The amount of BMP inhibitor used in medium C may be 50-500ng/ml, preferably 100-400ng/ml, or more preferably 150-300ng/ml, within which the object of the present invention can be achieved, and particularly preferably 200ng/ml; TGF-beta inhibitors may be used in an amount of 1-50. Mu.M, preferably 5-30. Mu.M, or more preferably 5-10. Mu.M, within which the object of the present invention is achieved, particularly preferably 10. Mu.M; culturing in medium C for 1-3 days, preferably 1 day.
The Wnt inhibitor in the medium D may be IWP2, IWR-1, IWP-4, CCT251545, KY1220, but is not always limited thereto, and particularly preferably IWP2 may be used in an amount of 0.1 to 10. Mu.M, preferably 0.25 to 5. Mu.M, or more preferably 0.5 to 2. Mu.M, particularly preferably 1. Mu.M; TGF-beta inhibitors may be selected from the above, particularly preferably SB431542, in an amount of 1-50. Mu.M, preferably 5-30. Mu.M, or more preferably 5-10. Mu.M, particularly preferably 10. Mu.M; culturing in medium D for 1-3 days, preferably 1 day.
The GSK-3 inhibitor in medium E may be selected from the above, particularly preferably CHIR99021, and may be used in an amount of 0.1 to 10. Mu.M, preferably 1 to 7.5. Mu.M, or more preferably 2 to 5. Mu.M, particularly preferably 3. Mu.M; the BMP4 can be used in an amount of 1 to 50ng/ml, preferably 5 to 20ng/ml, particularly preferably 10ng/ml; the keratinocyte growth factor KGF may be used in an amount of 1 to 50ng/ml, preferably 5 to 20ng/ml, particularly preferably 10ng/ml; FGF10 may be used in an amount of 1-50ng/ml, preferably 5-20ng/ml, particularly preferably 10ng/ml; culturing in medium E for 2-5 days, preferably 3 days.
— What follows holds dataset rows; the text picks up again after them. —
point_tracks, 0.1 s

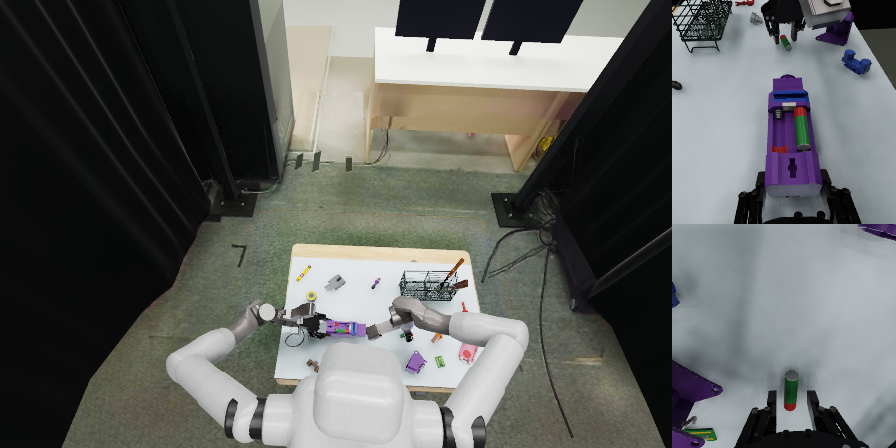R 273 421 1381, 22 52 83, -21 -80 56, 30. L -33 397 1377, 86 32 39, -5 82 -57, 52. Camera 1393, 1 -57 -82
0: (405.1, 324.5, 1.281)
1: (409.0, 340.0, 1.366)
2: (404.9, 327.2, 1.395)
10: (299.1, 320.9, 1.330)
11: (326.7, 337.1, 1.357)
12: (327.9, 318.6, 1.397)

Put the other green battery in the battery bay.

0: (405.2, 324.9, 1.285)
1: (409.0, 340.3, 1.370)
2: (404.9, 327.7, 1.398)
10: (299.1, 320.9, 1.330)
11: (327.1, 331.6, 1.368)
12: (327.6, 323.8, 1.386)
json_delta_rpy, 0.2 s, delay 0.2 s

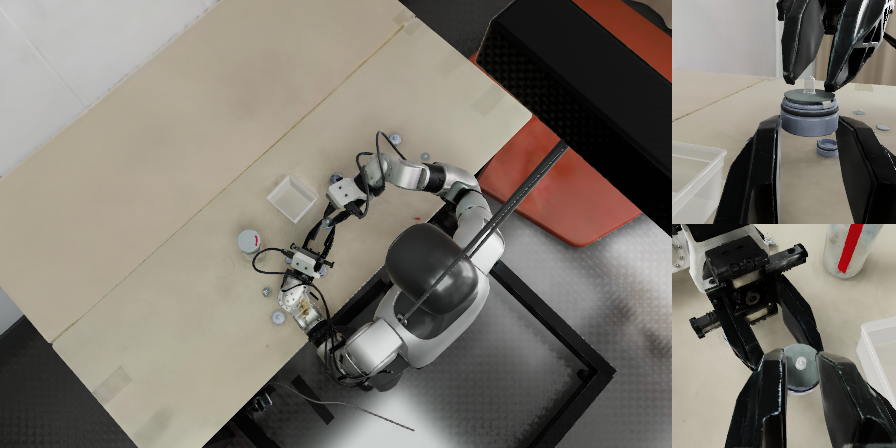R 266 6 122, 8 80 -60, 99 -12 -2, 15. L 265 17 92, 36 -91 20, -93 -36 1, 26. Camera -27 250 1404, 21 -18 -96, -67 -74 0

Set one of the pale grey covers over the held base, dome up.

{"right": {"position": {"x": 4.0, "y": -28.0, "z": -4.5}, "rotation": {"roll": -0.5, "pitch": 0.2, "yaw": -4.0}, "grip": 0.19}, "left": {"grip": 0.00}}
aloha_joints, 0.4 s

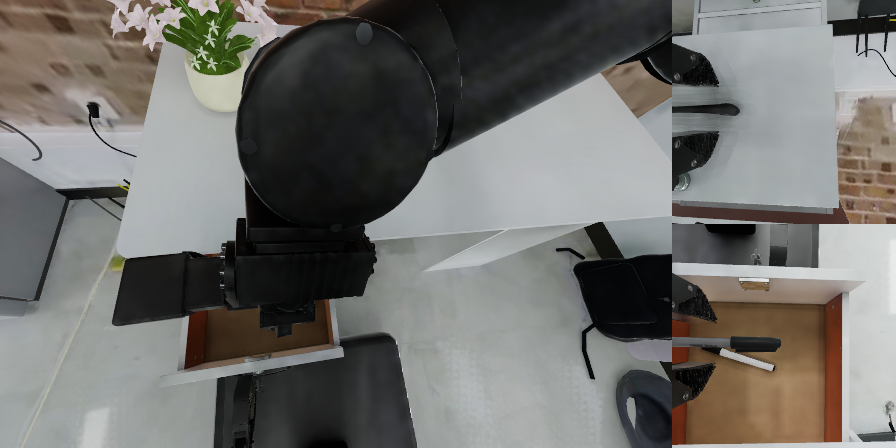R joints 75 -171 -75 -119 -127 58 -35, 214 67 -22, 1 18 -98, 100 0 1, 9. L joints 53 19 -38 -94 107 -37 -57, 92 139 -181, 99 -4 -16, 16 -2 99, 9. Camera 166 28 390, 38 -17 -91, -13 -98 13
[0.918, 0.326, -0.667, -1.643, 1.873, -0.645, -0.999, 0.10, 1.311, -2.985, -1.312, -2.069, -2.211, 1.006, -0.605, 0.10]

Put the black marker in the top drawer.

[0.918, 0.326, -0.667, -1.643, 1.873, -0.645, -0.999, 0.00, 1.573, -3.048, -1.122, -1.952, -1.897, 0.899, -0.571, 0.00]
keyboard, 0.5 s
EGF may be used in the medium F in an amount of 1 to 50ng/ml, preferably 5 to 20ng/ml, particularly preferably 10ng/ml; VEGF may be used in an amount of 0.5-100ng/ml, preferably 10-30ng/ml, particularly preferably 15ng/ml; bFGF may be used in an amount of 0.5-50ng/ml, preferably 2-10ng/ml, particularly preferably 5ng/ml; the ATRA is used in an amount of 0.01 to 0.5. Mu.M, preferably 0.05 to 0.2. Mu.M, particularly preferably 0.1. Mu.M; culturing in medium F for 8-12 days, preferably 10 days.
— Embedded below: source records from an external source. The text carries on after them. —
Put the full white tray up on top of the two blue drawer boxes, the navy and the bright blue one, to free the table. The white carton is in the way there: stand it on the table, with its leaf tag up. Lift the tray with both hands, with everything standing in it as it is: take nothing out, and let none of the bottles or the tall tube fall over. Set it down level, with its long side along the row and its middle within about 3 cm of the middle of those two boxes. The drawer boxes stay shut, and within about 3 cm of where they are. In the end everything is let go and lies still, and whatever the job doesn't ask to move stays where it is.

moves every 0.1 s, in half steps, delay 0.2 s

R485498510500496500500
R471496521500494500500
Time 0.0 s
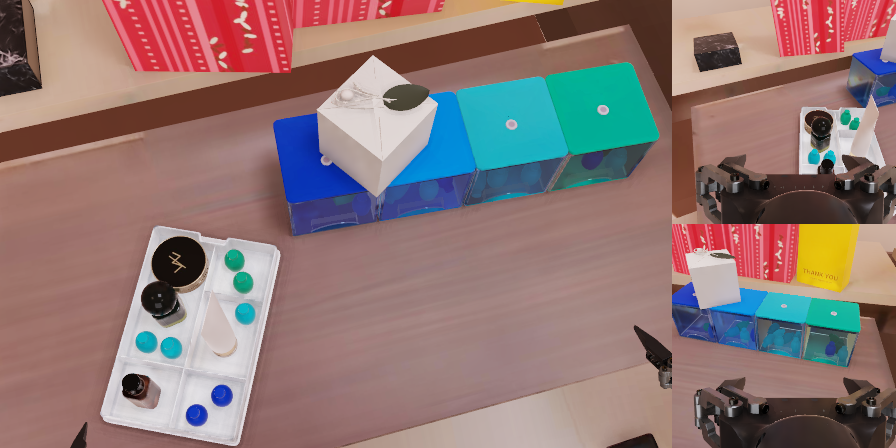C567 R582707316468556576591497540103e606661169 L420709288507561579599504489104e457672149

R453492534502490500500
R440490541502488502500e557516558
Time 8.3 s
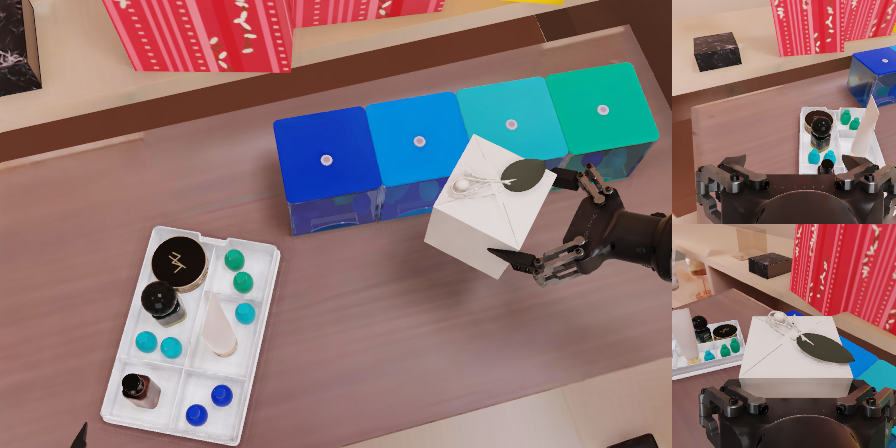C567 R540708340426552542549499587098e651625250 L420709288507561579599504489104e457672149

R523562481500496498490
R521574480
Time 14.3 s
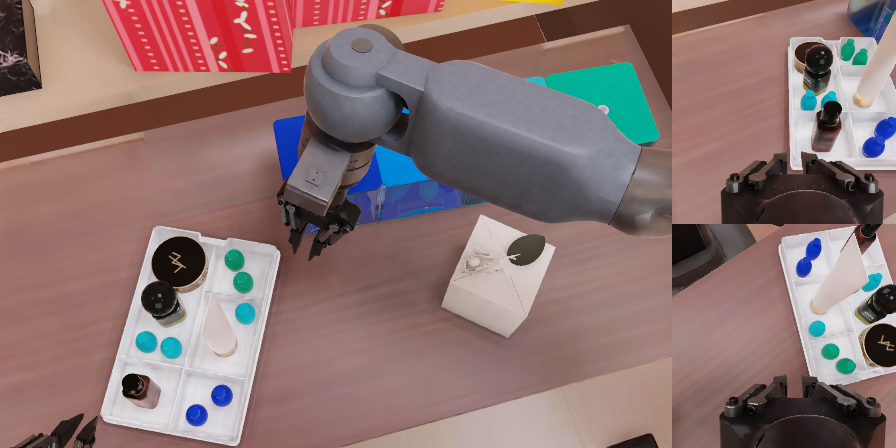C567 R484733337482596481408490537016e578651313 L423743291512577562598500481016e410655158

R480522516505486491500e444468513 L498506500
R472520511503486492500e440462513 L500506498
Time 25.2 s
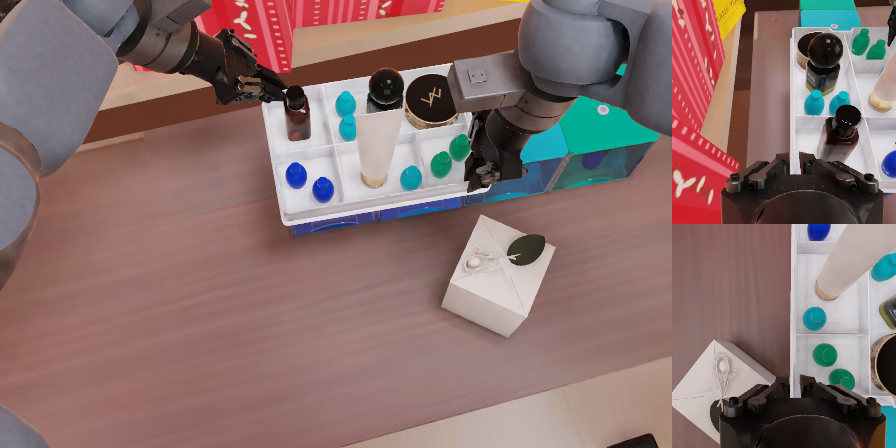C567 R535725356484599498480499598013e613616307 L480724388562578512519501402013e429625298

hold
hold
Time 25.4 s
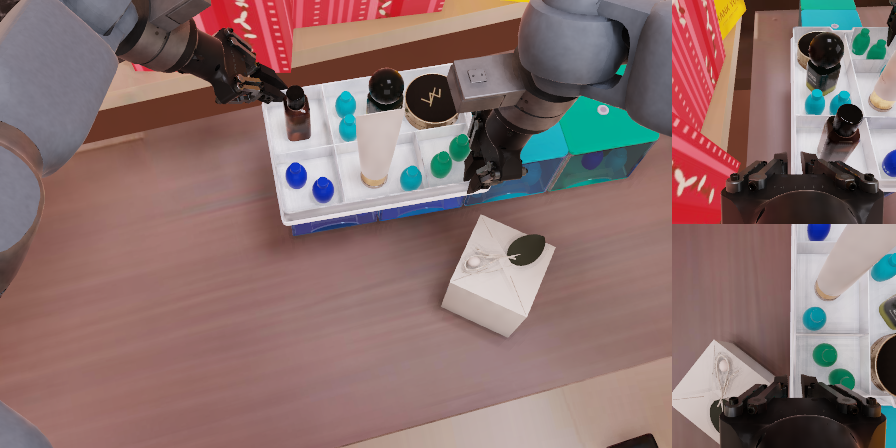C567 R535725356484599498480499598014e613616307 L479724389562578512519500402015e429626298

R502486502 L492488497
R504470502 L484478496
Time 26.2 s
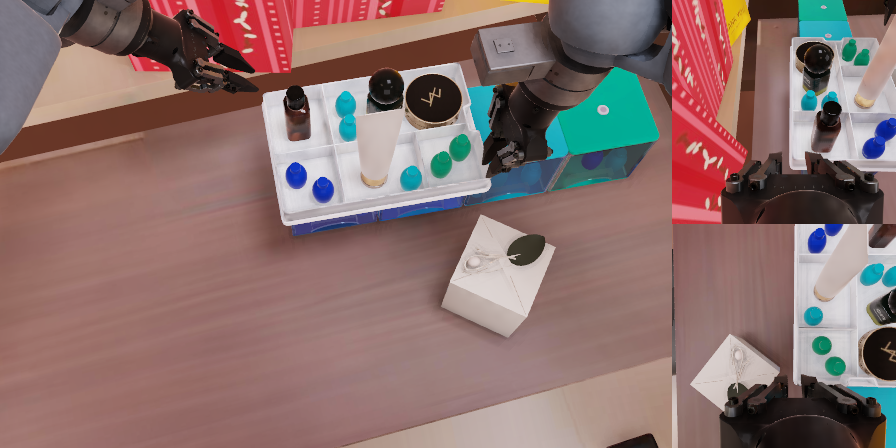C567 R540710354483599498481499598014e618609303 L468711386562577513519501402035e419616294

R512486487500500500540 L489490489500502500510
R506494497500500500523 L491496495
Specifically, the medium used in S3 is medium G, and medium G is supplemented with factors promoting maturation of lung organoids on the basis of medium F.
Among the factors that promote lung organoid maturation are dexamethasone, PDE inhibitors, PKA activators.
The PDE inhibitor is any one of IBMX, rolipram, sildenafil, milrinone, preferably IBMX; the amount thereof may be 0.01 to 1mM, preferably 0.05 to 0.2mM, particularly preferably 0.1mM;
the PKA activator may be any of cAMP and its salts, FSK, CW008, taxol, belinostat and its salts, preferably cAMP; the amount thereof may be 0.01 to 1mM, preferably 0.05 to 0.2mM, particularly preferably 0.1mM;
dexamethasone MK125 may be used in an amount of 10-1000nM, preferably 25-100nM, particularly preferably 50nM.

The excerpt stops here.